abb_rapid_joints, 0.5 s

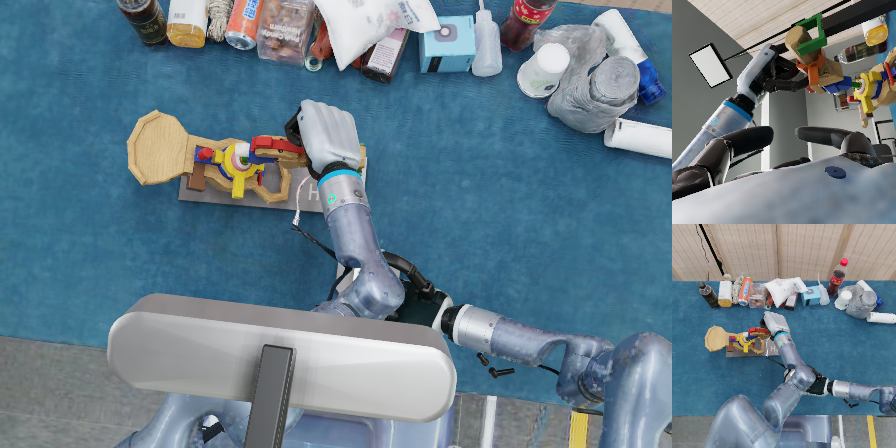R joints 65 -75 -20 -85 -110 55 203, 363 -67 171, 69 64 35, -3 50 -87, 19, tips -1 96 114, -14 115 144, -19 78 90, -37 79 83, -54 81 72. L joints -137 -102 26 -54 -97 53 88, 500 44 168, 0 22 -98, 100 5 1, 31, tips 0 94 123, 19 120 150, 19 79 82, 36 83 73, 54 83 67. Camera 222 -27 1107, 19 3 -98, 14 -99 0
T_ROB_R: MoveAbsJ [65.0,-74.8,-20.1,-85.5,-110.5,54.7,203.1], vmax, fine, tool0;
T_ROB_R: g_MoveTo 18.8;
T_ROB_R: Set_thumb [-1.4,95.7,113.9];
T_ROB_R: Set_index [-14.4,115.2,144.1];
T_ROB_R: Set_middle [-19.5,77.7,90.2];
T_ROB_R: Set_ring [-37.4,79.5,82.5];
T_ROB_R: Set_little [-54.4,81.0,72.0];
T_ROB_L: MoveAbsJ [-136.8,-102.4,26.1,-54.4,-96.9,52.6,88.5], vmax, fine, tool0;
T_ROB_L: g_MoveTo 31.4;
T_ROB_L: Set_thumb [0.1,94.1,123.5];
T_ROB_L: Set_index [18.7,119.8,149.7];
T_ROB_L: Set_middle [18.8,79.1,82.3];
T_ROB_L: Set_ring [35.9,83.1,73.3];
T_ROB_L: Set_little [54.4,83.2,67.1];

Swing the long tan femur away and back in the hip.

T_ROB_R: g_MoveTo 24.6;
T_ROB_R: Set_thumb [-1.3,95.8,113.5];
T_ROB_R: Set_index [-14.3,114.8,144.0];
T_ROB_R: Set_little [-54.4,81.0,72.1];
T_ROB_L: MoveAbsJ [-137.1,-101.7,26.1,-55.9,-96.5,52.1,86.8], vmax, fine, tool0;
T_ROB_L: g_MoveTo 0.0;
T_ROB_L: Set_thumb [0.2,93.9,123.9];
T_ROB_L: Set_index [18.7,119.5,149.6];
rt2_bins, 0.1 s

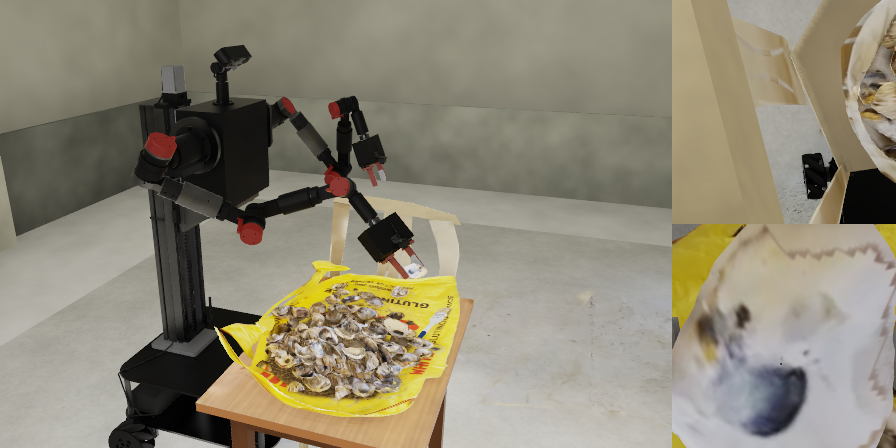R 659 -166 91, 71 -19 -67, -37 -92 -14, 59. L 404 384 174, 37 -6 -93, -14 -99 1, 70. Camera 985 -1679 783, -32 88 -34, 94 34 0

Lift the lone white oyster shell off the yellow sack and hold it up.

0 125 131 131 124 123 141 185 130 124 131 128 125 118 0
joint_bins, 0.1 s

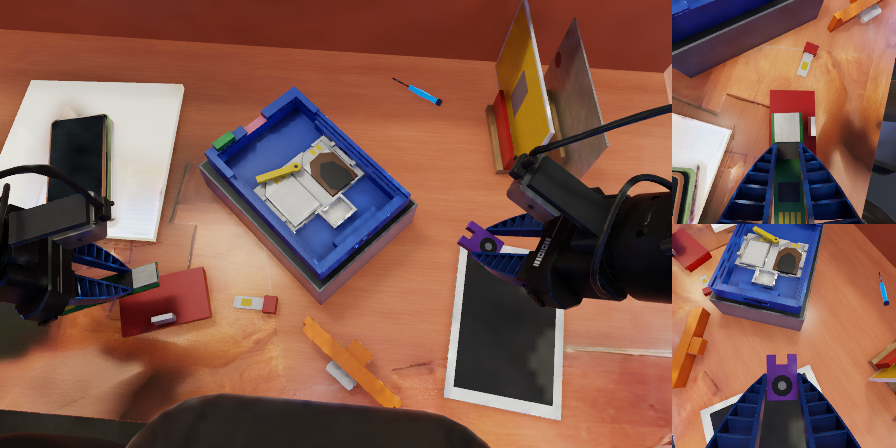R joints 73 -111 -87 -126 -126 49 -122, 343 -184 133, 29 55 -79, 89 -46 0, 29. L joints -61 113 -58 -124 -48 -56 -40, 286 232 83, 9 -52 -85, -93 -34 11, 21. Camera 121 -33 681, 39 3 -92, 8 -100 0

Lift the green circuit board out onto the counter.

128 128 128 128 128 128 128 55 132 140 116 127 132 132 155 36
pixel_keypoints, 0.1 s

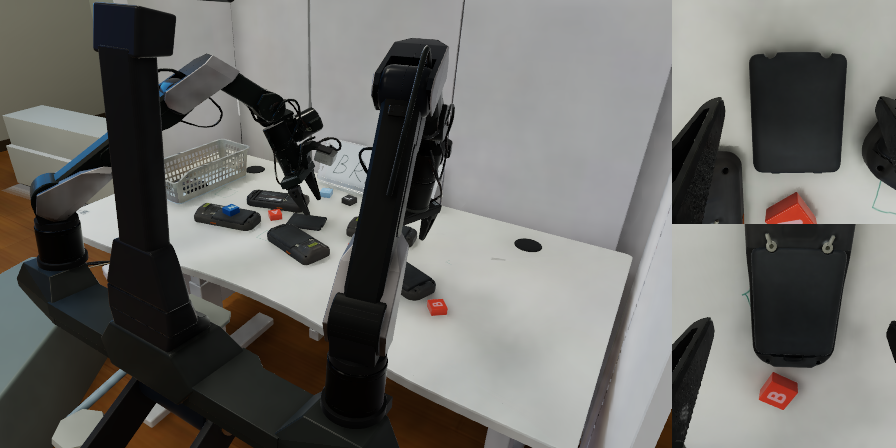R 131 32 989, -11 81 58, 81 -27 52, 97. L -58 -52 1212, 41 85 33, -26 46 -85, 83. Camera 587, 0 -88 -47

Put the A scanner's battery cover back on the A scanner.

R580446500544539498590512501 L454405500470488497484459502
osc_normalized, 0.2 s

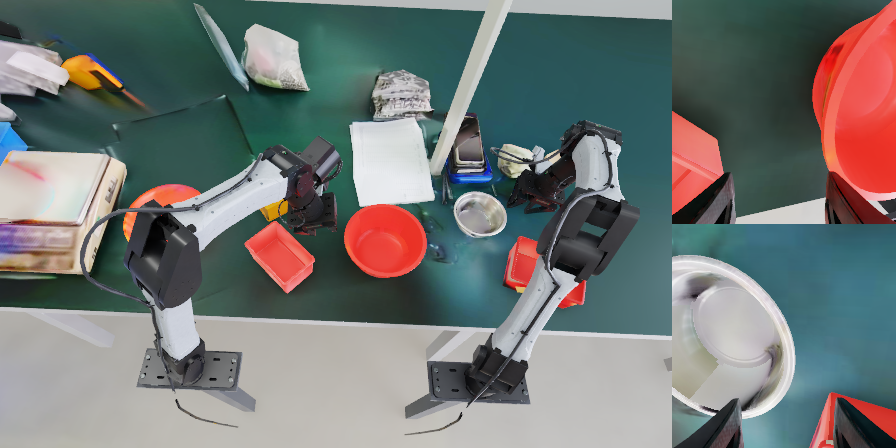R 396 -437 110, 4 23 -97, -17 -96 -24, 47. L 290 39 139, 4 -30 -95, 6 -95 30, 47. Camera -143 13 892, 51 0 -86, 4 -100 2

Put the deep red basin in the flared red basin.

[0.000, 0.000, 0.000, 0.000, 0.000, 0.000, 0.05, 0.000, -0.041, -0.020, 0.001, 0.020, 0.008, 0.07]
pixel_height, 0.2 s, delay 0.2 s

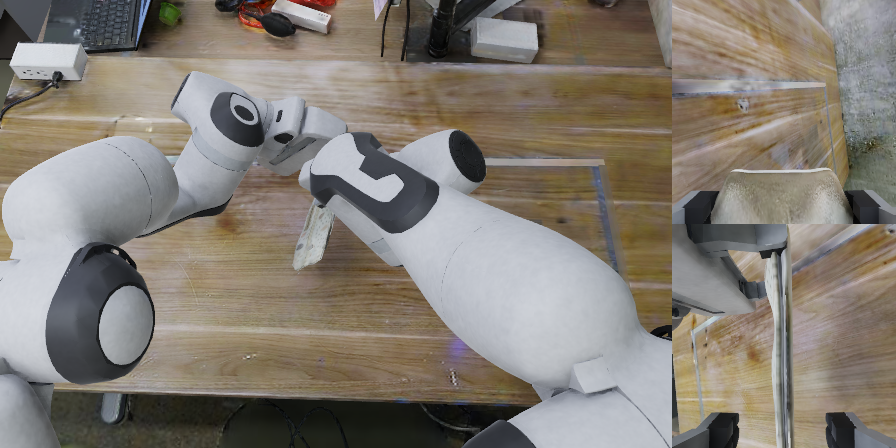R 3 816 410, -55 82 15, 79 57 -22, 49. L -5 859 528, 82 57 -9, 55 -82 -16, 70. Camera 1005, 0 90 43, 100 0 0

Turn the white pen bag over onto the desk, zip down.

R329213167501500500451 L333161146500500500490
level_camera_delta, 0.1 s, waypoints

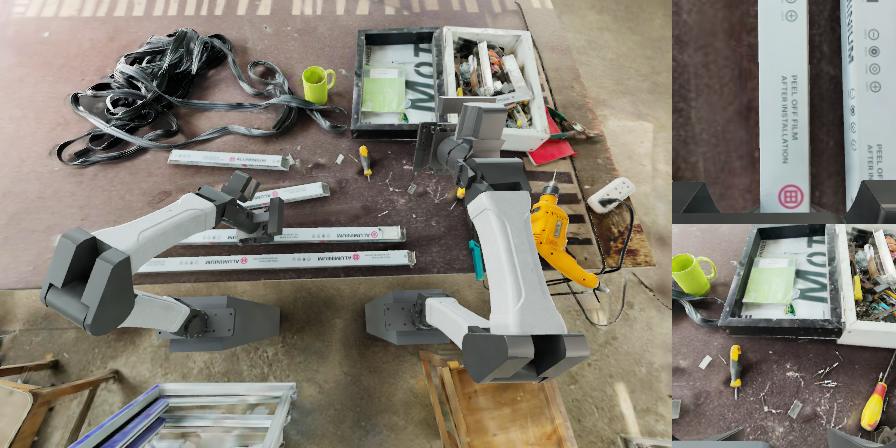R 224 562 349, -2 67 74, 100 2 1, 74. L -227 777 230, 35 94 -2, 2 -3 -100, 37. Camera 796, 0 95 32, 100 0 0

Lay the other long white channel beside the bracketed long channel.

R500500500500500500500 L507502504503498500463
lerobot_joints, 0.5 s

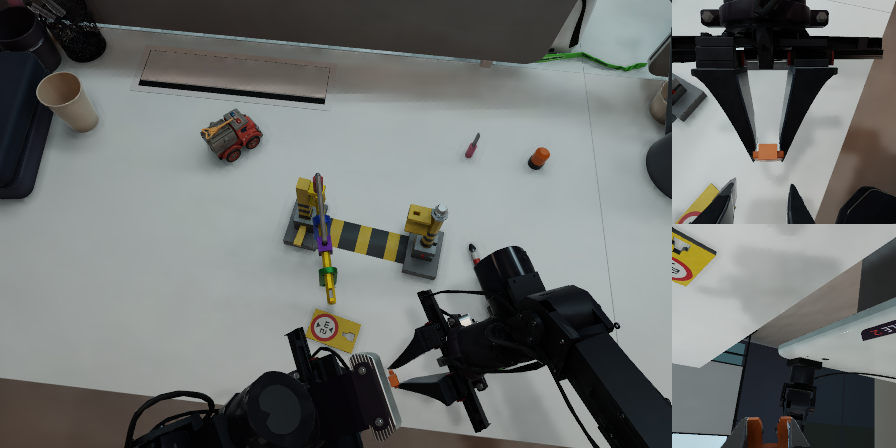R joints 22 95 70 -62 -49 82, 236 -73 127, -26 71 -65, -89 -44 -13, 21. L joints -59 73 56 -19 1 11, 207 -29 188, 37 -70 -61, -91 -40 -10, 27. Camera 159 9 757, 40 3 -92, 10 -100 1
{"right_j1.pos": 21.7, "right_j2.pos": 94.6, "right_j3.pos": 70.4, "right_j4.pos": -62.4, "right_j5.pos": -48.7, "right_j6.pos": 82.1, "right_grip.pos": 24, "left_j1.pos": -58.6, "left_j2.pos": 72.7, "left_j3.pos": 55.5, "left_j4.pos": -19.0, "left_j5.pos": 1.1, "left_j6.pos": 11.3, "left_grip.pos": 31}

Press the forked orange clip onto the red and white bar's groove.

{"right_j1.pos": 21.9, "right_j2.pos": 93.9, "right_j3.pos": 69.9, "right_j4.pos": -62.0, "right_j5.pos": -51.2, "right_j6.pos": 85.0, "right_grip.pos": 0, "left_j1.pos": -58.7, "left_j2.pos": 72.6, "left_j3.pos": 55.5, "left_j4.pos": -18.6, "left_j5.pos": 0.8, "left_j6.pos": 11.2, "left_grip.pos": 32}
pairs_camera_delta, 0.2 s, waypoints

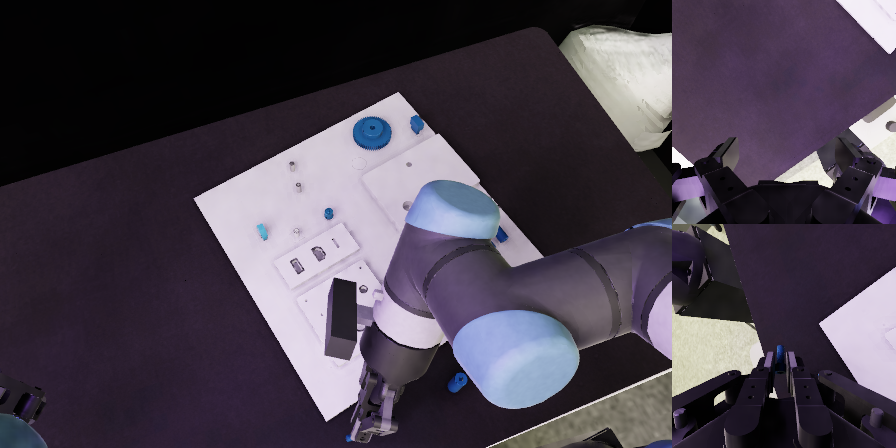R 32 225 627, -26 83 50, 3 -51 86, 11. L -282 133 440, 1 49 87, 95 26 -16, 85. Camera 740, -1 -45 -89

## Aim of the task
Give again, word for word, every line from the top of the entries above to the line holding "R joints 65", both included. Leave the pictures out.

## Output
abb_rapid_joints, 0.5 s

R joints 65 -75 -20 -85 -110 55 203, 363 -67 171, 69 64 35, -3 50 -87, 19, tips -1 96 114, -14 115 144, -19 78 90, -37 79 83, -54 81 72. L joints -137 -102 26 -54 -97 53 88, 500 44 168, 0 22 -98, 100 5 1, 31, tips 0 94 123, 19 120 150, 19 79 82, 36 83 73, 54 83 67. Camera 222 -27 1107, 19 3 -98, 14 -99 0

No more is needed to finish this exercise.